I am trying to find the near_field-far_field boundary for a Horn antenna with a rectangular aperture of 10cm by 20cm. I am using it for frequencies 8 to 10 GHz.
I have read that this boundary is given by 2*D^2/lambda (where D is the largest dimension of the antenna). -However, am I correct in stating that the "D" in this equation is NOT 20cm for this horn? -Surely the aperture is just the end of the tapered-out waveguide, and the "antenna" is really the feed probe in the rectangular waveguide section of the horn.
Any help greatly appreciated.

 

[VEBill]

It gets more amusing...

Once you've got it all figured out for your horn, then consider what happens if the horn is then suspended hundreds of feet in the air and positioned at the focal point of the Arecibo dish.

What happens to the near-field / far-field boundary then?


Arecibo info:

http://en.wikipedia.org/wiki/Arecibo_Observatory

 

[RF0]

Hello all,

is horn antenna electric or magnetic or both (depending on configuration) in the near-field?

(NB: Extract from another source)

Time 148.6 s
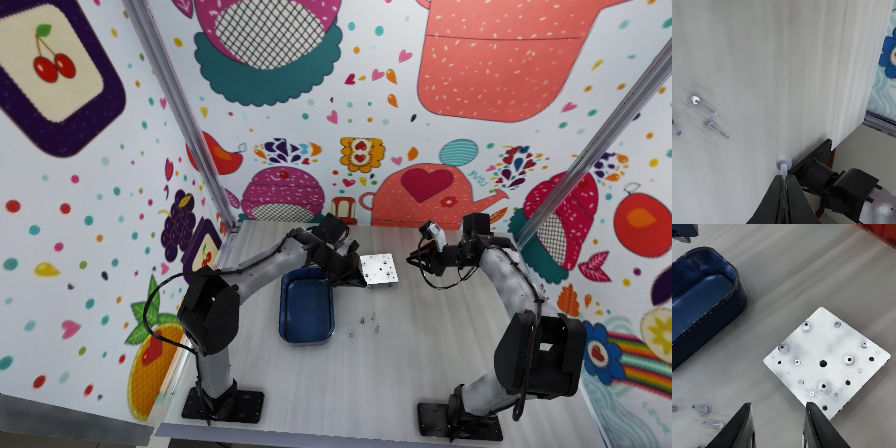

I dont know why I was in impression that it can act as magnetic antenna?

sorry about the dumb question. It just came to my mind when I saw this thread.

 

[waveboy]

Thanks VE1BLL...that's interesting. For the Aricebo dish, I belive it is correct to say that the "D" (see equation above) of this antenna would not be the diameter of the dish...surely the dish is just a reflector [although since reflection is really re-radiation then do we say that the dish itself is actually an antenna in this system? (as well as the feed probe in the waveguide section of the feed horn of Arecibo)]
-Also, there is the "reactive" near field and "radiating" near field to be considered in this system.

Also, (generally) the bigger the dish, the more closely the waves coming out of it are plane_wave-like, and since the far field is (partly) characterised by being "plane_wave-like", then the big Arecibo dish would have a very "close" far-field (?)

 

[VEBill]

If a dish isn't an antenna, then is a horn? After all, a horn is simply a section of waveguide that transitions from waveguide to open space. The actual antenna element is often way down inside, perhaps a monopole.

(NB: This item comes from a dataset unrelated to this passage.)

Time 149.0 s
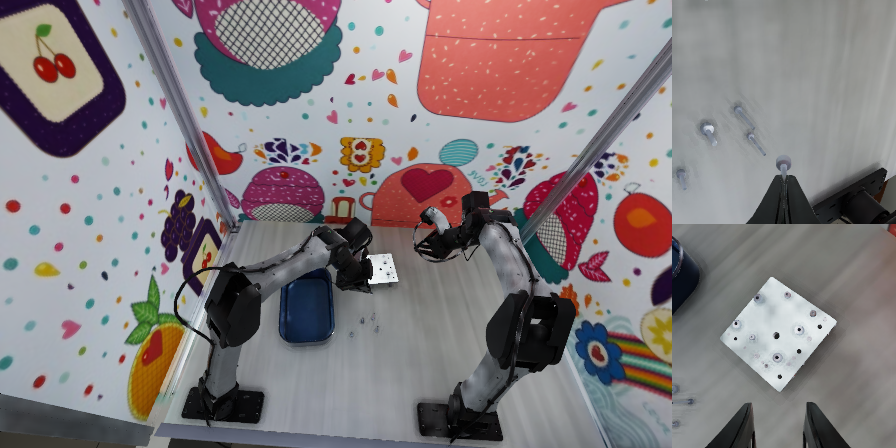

I've always thought that the definitions of near-field and far-field were man-made, arbitrary and variable (several different definitions). As I've mentioned before, nothing significant happens at the boundary no matter where the committee decides to scratch the line.

 

[waveboy]

I am wondering how to test various antenna's for their antenna pattern. (I have no anechoic chamber but just a small field backing onto the Forest of Dean). My intended set-up is a source antenna (horn) which radiates toward the antenna_under_test (AUT). The AUT will be rotated 90 degrees either side of boresight. I must ensure that both source and test antenna's are out of each others significant reactive_near_field (else their radiation patterns will be affected as in a yagi array). Also, to diminish aperture_phase_errors, i must ensure that each antenna is out of the other's significant radiating_near_field. However, i also want the antennas to be as close as possible, so that the need for an RF amplifier on the source horn is obviated (since high gain, low noise, high P1dB, RF amplifiers at several GHz are very expensive).
Therefore, I would be most grateful if anybody knew what the equation for the near_field-far_field boundary distance is for all types of antennae. (e.g. Horns, Parabolics, Dipoles, Yagi's, Planar spiral antennae, arrays of patch antennae, log periodic dipole antennae, small patch antenna etc etc)

 

[VEBill]

You'd already mention the accepted formula for the near-field / far field 'boundary'.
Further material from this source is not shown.